Question

After how many decimal places, the decimal expansion of the rational number \(\frac{25}{2^2\times 5}\) will terminate?

• A. 1
• B. 2
• C. 3
• D. 4

Answer 1

The Correct Option is B

The problem asks us to determine the number of decimal places after which the decimal expansion of the rational number \(\frac{25}{2^2\times 5}\) will terminate. 
A rational number will have a terminating decimal expansion if its denominator can be expressed in the form \(2^m \times 5^n\), where \(m\) and \(n\) are non-negative integers.

First, let's simplify the given expression:

\[\frac{25}{2^2 \times 5} = \frac{25}{4 \times 5} = \frac{25}{20}\]

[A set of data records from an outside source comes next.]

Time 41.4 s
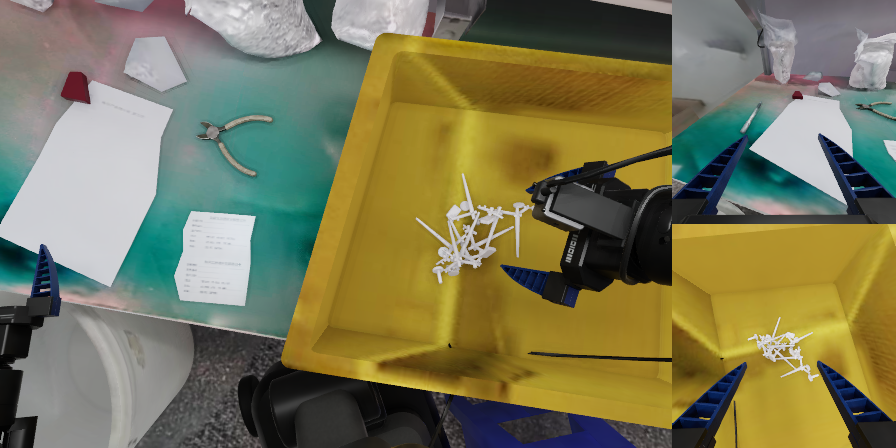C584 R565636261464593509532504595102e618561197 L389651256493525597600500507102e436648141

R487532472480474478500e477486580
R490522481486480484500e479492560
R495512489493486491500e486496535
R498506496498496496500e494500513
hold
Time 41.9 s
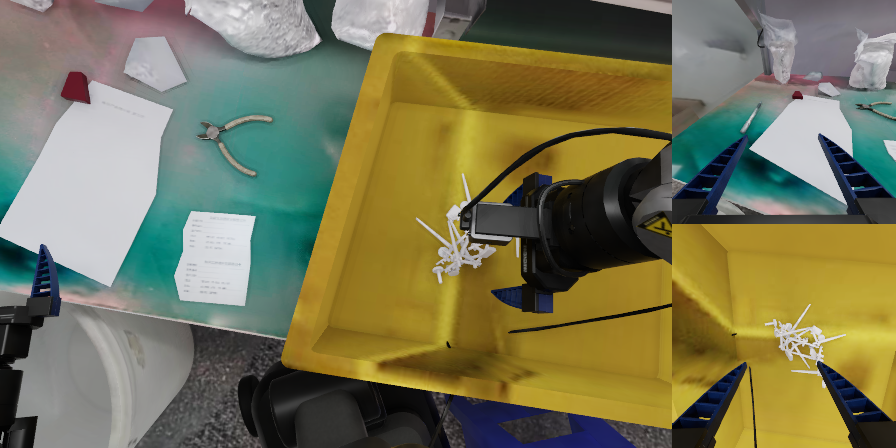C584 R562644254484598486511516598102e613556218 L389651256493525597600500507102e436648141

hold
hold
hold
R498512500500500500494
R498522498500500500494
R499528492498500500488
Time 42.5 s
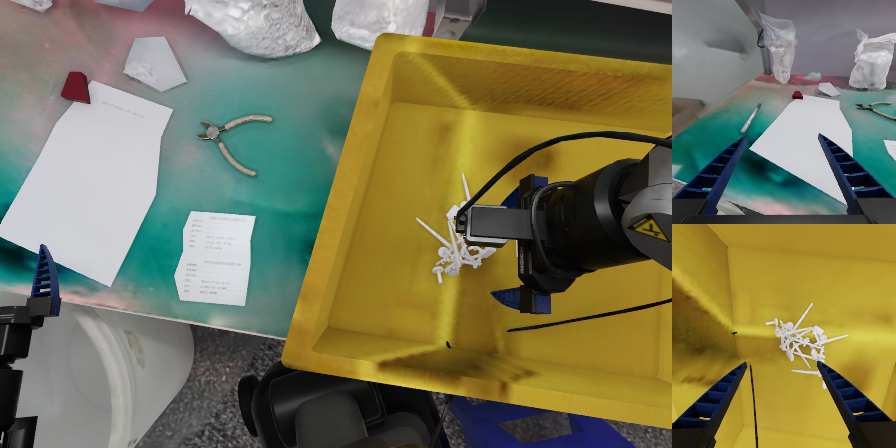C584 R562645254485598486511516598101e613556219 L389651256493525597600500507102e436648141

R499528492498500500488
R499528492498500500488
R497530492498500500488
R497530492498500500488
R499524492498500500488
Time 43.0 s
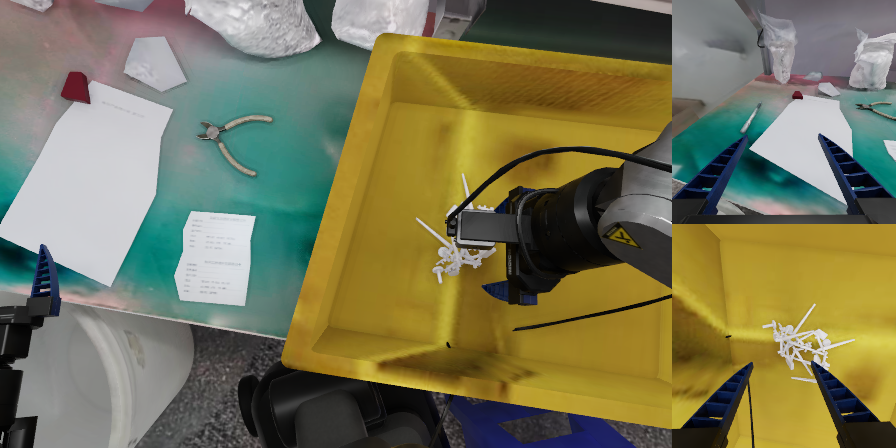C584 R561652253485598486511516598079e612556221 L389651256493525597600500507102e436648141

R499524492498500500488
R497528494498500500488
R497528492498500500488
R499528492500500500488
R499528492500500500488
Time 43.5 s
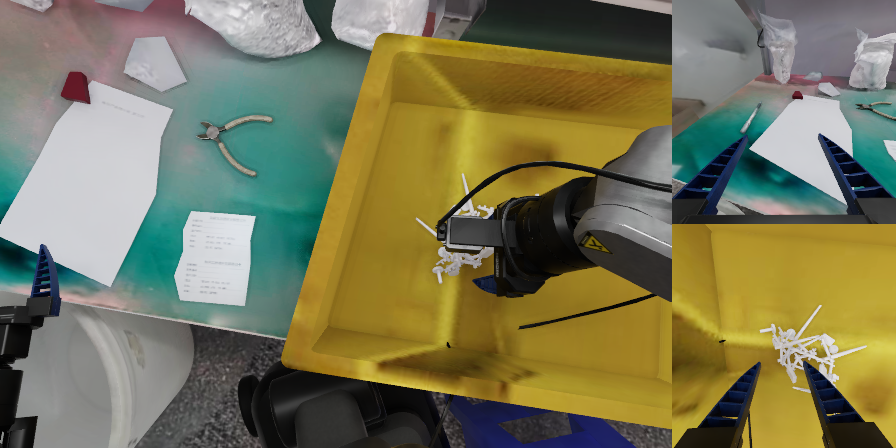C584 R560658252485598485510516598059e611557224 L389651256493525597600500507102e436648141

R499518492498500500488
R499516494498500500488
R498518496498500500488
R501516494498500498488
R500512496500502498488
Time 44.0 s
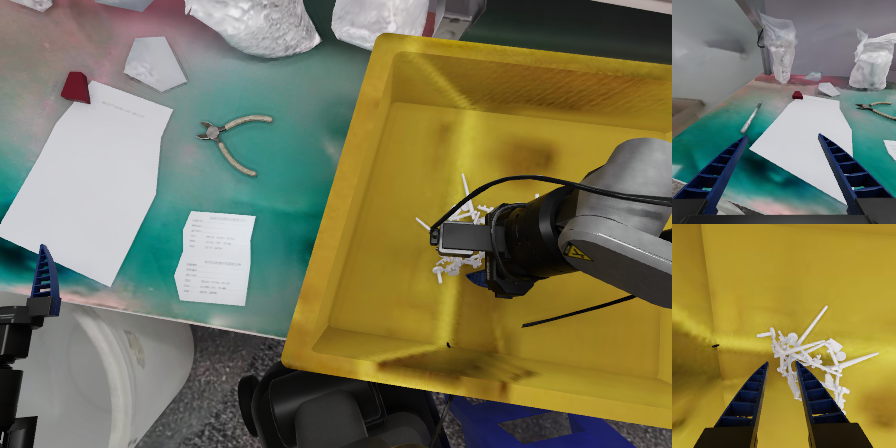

Now, simplify \(\frac{25}{20}\):

\[\frac{25}{20} = \frac{5}{4}\]

The denominator \(4\) is \(2^2\). Since it is in the form \(2^m\) (and implicitly \(5^0\)), the decimal expansion will terminate. 
The number of decimal places is determined by the largest power among \(m\) and \(n\). Here, \(m = 2\) and \(n = 0\). 
Thus, there are 2 decimal places.

Therefore, the number of decimal places in the terminating decimal expansion of the rational number \(\frac{25}{2^2 \times 5}\) is 2.

Answer 2

For the decimal expansion of a rational number to terminate, the denominator after simplification must have only 2 and 5 as prime factors. We simplify the denominator: \[ 2^2 \times 5 = 4 \times 5 = 20 \] The number 20 has only the prime factors 2 and 5. 
Hence, the decimal expansion will terminate after 2 decimal places.